Upgrading your home PC with a Blu-ray Disc drive is the least expensive way to get your hands on the sought-after HD technology. PC Advisor rounds up five of the latest models, with invaluable buying advice.
Given that many of us are beginning to feel the financial pinch, traditional technology treats in the form of a shiny new home PC or laptop may not be on the cards this Christmas. But extending the capabilities of the PC or laptop you've already got may make sense, and help you keep up with the Joneses in a financially astute manner.
A Blu-ray Disc drive could be just the ticket. It combines the practicality of boosting your backup and storage capacity, while offering a feature you didn't already have: HD playback.
Buying a brand-new PC with Blu-ray support costs at least £600, and many cost twice that. By contrast, you can add the technology to an existing PC for less than £200. If you're prepared to get your hands dirty and install an internal drive, you can get one for even less: the Best Buy LG drive we've tested here costs a modest £145.
For a similar sum, you can of course plump for a standalone HD player. However, opting for Blu-ray on your PC rather than a dedicated player means it can do more than simply play pre-recorded Blu-ray discs. And, as we hardly need to tell you, blockbuster films in this format don't come cheap.
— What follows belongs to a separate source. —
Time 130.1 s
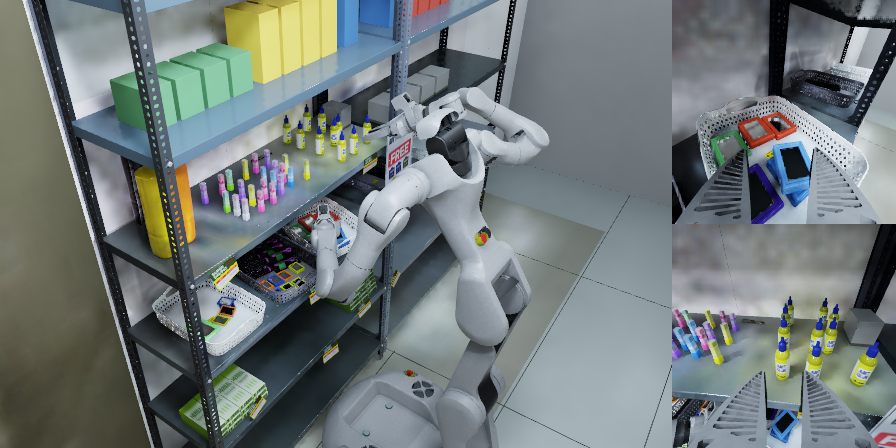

Should Santa bring you any such must-see movies, you'll be able to watch them on your newly Blu-ray-enabled PC, of course, but you can also enjoy HD content from other sources.
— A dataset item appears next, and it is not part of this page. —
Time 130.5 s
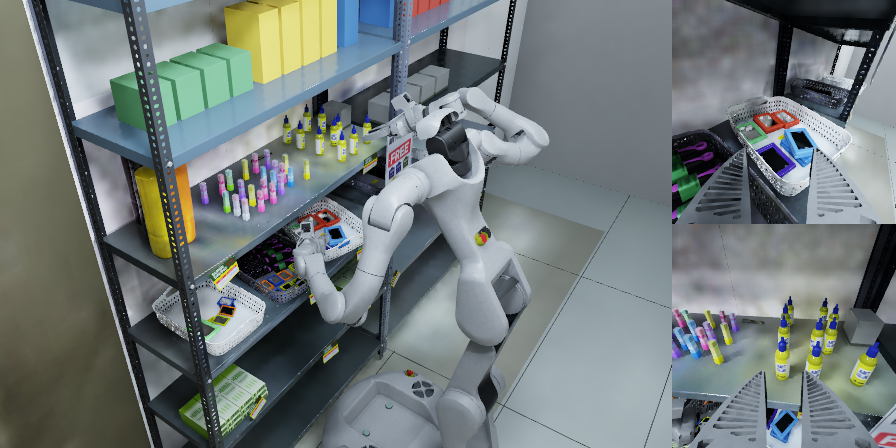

One of the biggest success stories of the year has been TV on demand. BBC iPlayer, ITV Catchup and 4oD offer much of their content as free web downloads, with a small premium for the HD version.
Apple iTunes also offers a selection of HD programming and, of course, BitTorrent and similar video-sharing sites proffer HD along with pirate versions of standard-resolution TV programmes and films.
You can watch all this content on your PC, or output it for playback on another device, including a standalone Blu-ray player, if you have one in your lounge.
You shouldn't ignore home video content either. HD video recorders are now fairly widespread - as with buying a new optical drive or standalone DVD player, it makes sense to acknowledge that HD is where things are heading. With the advent of Advanced Video Codec High Definition (AVCHD) camcorders that can record HD content to flash memory, there's only going to be more and more HD footage.
It's a definite advantage if you can review the raw footage on your PC, perform some simple edits and then burn it to disc.